372319	HG03162	chr3	15722024	15722024	[C, T]	[0, 1]	[0.48473284, 0.5152672]
372320	HG03164	chr3	15722024	15722024	[C, T]	[0, 1]	[0.48473284, 0.5152672]
372321	HG03054	chr3	15722047	15722047	[G, GT]	[0, 1]	[0.4, 0.5]
372322	HG03055	chr3	15722047	15722047	[G, GT]	[0, 1]	[0.4, 0.5]
372323	HG03021	chr3	15722066	15722066	[A, G]	[0, 1]	[0.4359155, 0.56408453]

372324 rows × 7 columns

Use the read_allele_count method to interrogate the allele_count array directly at a specific position:

Warning

allele_count uses 0-based indexing.

Python

# Read allele count information
ac = ds.read_allele_count("chr22:50808372-50808373").to_pandas()
ac

	pos	ref	alt	filter	gt	count
0	50808372	A	AG	DRAGENHardQUAL	0,1	1
1	50808372	A	AG	DRAGENHardQUAL	1,1	15
2	50808372	A	AG	DRAGENHardQUAL;LowDepth	1,1	3
3	50808372	A	AG	LowDepth	0,1	2
4	50808372	A	AG	LowDepth	1,1	9
5	50808372	A	AG	PASS	0,1	9
6	50808372	A	AG	PASS	1,1	161
7	50808372	A	AGG	PASS	1,1	3
8	50808372	A	AT	LowDepth	1,1	2
9	50808372	A	AT	PASS	0,1	2
10	50808372	A	AT	PASS	1,1	1
11	50808372	A	ATG	PASS	1,1	1
12	50808372	A	G	DRAGENHardQUAL	1,1	1
13	50808372	A	G	PASS	1,1	5
14	50808372	A	T	PASS	1,1	2

Note how many of the same alleles are repeated, despite each presenting a count value. This is an artifact of the progressive ingestion process.
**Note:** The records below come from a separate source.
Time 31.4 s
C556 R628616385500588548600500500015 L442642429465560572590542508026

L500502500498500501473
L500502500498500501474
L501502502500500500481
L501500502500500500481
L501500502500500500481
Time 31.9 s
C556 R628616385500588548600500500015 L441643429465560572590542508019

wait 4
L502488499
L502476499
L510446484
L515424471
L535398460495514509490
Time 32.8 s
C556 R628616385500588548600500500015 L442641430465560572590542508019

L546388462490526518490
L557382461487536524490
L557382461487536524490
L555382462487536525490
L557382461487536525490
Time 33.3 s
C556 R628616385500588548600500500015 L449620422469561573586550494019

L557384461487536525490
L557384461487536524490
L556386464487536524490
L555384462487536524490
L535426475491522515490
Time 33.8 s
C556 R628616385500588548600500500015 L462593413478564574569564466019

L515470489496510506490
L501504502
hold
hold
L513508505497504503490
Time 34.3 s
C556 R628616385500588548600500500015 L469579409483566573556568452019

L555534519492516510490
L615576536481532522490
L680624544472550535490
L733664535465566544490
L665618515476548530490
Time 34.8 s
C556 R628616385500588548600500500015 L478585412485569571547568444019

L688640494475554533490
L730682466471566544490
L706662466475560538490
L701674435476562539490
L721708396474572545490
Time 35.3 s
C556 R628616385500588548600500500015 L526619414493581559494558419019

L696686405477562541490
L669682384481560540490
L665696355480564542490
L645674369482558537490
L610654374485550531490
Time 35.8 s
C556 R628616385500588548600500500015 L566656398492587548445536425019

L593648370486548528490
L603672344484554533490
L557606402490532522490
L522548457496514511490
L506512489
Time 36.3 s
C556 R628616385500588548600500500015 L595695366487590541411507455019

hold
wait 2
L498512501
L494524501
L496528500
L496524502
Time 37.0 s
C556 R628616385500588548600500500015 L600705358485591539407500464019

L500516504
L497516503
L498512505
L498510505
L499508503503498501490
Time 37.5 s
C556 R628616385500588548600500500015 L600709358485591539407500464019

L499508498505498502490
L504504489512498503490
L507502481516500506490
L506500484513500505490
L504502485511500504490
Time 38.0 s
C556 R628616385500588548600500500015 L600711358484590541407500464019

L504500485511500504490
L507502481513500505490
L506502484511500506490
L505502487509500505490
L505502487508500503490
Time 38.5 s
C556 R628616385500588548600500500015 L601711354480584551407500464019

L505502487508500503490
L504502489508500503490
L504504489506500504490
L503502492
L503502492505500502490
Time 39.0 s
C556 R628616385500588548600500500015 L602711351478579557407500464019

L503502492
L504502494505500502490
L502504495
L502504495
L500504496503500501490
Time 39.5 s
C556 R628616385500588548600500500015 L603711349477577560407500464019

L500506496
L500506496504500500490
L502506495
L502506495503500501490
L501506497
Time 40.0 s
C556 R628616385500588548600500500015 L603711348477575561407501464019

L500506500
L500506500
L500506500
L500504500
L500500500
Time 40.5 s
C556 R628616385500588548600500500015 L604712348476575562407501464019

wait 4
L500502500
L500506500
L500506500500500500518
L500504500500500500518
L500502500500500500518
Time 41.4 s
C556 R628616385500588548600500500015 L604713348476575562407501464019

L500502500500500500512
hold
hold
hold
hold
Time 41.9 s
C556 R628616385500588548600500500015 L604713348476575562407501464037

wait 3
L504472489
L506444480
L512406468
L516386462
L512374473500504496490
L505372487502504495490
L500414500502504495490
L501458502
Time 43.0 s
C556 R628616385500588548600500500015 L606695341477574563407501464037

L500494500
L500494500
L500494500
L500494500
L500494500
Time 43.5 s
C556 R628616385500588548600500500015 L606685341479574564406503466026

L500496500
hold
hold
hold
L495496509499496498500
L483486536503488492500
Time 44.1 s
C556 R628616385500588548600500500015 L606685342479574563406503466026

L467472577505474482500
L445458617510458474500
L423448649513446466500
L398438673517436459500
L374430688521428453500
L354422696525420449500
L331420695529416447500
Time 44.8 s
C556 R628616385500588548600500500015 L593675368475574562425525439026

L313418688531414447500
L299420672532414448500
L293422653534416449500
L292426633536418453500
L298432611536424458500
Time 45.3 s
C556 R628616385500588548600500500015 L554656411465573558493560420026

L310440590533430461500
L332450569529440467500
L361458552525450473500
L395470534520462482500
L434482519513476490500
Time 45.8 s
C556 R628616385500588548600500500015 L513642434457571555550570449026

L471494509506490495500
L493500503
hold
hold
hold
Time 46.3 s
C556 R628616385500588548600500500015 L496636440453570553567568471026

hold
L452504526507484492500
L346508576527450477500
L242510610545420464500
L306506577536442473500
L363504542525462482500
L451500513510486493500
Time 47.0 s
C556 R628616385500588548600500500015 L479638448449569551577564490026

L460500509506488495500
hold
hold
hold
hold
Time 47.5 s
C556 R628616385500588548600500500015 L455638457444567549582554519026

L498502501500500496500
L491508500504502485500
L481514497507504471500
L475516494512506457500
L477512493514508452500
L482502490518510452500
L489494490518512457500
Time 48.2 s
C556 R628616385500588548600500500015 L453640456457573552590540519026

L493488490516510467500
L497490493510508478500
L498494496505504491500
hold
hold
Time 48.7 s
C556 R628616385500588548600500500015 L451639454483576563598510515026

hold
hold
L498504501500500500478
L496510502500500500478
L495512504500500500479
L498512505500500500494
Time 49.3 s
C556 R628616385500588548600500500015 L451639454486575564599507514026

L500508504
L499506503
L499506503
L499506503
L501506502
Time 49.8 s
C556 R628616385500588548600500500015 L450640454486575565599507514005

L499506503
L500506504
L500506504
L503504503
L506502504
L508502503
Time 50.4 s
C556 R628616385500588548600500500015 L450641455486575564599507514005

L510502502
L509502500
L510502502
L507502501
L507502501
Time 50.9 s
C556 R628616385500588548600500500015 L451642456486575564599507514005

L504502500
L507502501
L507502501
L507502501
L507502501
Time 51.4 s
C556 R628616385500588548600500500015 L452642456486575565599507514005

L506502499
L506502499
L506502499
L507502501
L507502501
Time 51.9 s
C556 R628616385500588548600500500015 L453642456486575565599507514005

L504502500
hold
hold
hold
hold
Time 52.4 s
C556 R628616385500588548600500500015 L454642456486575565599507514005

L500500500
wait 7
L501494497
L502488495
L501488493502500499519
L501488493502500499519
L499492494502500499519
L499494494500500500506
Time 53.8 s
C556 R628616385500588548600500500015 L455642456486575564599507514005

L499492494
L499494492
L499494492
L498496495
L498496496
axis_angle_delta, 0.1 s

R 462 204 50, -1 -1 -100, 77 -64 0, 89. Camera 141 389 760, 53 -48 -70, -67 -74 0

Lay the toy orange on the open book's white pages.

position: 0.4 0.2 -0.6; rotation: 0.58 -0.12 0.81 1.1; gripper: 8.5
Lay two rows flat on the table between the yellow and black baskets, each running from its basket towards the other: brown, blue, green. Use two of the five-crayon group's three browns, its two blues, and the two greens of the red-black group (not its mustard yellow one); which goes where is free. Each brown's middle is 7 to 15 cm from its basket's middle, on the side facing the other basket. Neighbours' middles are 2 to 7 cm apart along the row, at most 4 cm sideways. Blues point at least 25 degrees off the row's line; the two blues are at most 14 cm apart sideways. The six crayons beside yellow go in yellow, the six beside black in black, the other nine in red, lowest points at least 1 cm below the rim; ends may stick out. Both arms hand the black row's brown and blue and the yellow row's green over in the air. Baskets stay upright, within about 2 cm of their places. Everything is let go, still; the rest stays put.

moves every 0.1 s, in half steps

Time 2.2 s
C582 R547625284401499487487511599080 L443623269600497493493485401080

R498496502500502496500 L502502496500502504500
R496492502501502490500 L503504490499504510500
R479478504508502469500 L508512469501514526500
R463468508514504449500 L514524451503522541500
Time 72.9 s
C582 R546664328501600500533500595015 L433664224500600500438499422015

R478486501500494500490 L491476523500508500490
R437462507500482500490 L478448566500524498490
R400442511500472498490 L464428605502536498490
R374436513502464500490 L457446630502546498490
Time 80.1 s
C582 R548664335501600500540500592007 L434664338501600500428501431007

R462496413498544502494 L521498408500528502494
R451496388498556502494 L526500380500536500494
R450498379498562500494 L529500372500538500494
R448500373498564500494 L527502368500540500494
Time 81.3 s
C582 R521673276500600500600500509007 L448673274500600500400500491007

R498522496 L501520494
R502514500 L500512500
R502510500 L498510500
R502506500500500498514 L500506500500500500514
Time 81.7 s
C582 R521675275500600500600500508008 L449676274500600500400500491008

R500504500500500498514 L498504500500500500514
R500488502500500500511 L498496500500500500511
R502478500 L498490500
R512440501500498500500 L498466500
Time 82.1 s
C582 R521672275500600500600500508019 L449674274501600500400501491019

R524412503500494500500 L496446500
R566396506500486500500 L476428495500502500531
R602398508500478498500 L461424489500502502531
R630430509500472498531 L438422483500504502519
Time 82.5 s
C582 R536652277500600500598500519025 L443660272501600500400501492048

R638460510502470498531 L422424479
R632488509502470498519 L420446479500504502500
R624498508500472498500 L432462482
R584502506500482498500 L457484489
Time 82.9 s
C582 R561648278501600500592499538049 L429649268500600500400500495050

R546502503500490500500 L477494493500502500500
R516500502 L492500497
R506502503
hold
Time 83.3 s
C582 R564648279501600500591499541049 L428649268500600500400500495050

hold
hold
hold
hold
Aggregate these counts to get a more accurate representation of the allele count:

Python

ac.groupby(["pos", "ref", "alt", "gt"]).agg({"count": "sum"})

				count
pos	ref	alt	gt
50808372	A	AG	0,1	12
		AG	1,1	188
		AGG	1,1	3
		AT	0,1	2
		AT	1,1	3
		ATG	1,1	1
		G	1,1	6
		T	1,1	2

Use the read_variant_stats method to interrogate the variant_stats array:

Python

ds.read_variant_stats("chr22:50808372-50808373").to_pandas()

	pos	alleles	ac	an	af
0	50808372	A,ATG	2	434	0.004608
1	50808372	A,T	4	434	0.009217
2	50808372	A,AGG	6	434	0.013825
3	50808372	ref	14	434	0.032258
4	50808372	A,G	12	434	0.027650
5	50808372	A,AT	8	434	0.018433
6	50808372	A,AG	388	434	0.894009

The 188 observed homozygous + 12 heterozygous A->AG calls in allele_count are equivalent to the 388 A,AG alleles observed in variant_stats.